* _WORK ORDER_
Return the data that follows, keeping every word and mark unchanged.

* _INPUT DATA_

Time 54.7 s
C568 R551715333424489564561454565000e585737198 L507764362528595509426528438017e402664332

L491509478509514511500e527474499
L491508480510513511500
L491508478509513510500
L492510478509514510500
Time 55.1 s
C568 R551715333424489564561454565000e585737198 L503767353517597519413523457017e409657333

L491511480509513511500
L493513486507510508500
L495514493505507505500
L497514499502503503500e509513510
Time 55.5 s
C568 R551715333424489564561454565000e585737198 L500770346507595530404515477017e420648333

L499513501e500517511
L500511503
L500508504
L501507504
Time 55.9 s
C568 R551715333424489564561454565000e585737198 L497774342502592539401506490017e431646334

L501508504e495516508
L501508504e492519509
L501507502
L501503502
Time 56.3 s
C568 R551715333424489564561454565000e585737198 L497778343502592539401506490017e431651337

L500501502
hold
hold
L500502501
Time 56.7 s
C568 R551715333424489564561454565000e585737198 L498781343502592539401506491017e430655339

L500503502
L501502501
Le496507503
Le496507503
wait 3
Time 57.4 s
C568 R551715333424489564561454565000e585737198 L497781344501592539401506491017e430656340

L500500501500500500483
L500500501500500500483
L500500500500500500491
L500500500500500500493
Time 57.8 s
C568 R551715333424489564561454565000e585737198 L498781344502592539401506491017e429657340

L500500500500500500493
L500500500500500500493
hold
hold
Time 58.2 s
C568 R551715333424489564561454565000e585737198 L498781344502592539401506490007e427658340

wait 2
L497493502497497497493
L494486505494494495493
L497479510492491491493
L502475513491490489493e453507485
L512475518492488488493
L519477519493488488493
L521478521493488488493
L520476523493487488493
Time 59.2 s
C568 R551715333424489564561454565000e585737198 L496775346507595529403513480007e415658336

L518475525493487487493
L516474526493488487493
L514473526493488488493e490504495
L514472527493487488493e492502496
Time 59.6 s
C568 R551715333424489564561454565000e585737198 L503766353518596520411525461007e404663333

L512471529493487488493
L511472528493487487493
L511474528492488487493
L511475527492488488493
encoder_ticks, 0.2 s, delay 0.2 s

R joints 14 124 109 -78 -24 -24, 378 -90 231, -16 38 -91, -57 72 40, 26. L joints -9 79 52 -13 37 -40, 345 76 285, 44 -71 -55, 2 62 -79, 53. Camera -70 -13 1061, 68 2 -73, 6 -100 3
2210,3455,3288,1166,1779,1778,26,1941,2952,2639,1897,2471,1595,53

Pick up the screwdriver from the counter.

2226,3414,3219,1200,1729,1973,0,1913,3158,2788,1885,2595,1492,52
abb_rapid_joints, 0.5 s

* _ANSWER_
Time 54.7 s
C568 R551715333424489564561454565000e585737198 L507764362528595509426528438017e402664332

L491509478509514511500e527474499
L491508480510513511500
L491508478509513510500
L492510478509514510500
Time 55.1 s
C568 R551715333424489564561454565000e585737198 L503767353517597519413523457017e409657333

L491511480509513511500
L493513486507510508500
L495514493505507505500
L497514499502503503500e509513510
Time 55.5 s
C568 R551715333424489564561454565000e585737198 L500770346507595530404515477017e420648333

L499513501e500517511
L500511503
L500508504
L501507504
Time 55.9 s
C568 R551715333424489564561454565000e585737198 L497774342502592539401506490017e431646334

L501508504e495516508
L501508504e492519509
L501507502
L501503502
Time 56.3 s
C568 R551715333424489564561454565000e585737198 L497778343502592539401506490017e431651337

L500501502
hold
hold
L500502501
Time 56.7 s
C568 R551715333424489564561454565000e585737198 L498781343502592539401506491017e430655339

L500503502
L501502501
Le496507503
Le496507503
wait 3
Time 57.4 s
C568 R551715333424489564561454565000e585737198 L497781344501592539401506491017e430656340

L500500501500500500483
L500500501500500500483
L500500500500500500491
L500500500500500500493
Time 57.8 s
C568 R551715333424489564561454565000e585737198 L498781344502592539401506491017e429657340

L500500500500500500493
L500500500500500500493
hold
hold
Time 58.2 s
C568 R551715333424489564561454565000e585737198 L498781344502592539401506490007e427658340

wait 2
L497493502497497497493
L494486505494494495493
L497479510492491491493
L502475513491490489493e453507485
L512475518492488488493
L519477519493488488493
L521478521493488488493
L520476523493487488493
Time 59.2 s
C568 R551715333424489564561454565000e585737198 L496775346507595529403513480007e415658336

L518475525493487487493
L516474526493488487493
L514473526493488488493e490504495
L514472527493487488493e492502496
Time 59.6 s
C568 R551715333424489564561454565000e585737198 L503766353518596520411525461007e404663333

L512471529493487488493
L511472528493487487493
L511474528492488487493
L511475527492488488493
encoder_ticks, 0.2 s, delay 0.2 s

R joints 14 124 109 -78 -24 -24, 378 -90 231, -16 38 -91, -57 72 40, 26. L joints -9 79 52 -13 37 -40, 345 76 285, 44 -71 -55, 2 62 -79, 53. Camera -70 -13 1061, 68 2 -73, 6 -100 3
2210,3455,3288,1166,1779,1778,26,1941,2952,2639,1897,2471,1595,53

Pick up the screwdriver from the counter.

2226,3414,3219,1200,1729,1973,0,1913,3158,2788,1885,2595,1492,52
abb_rapid_joints, 0.5 s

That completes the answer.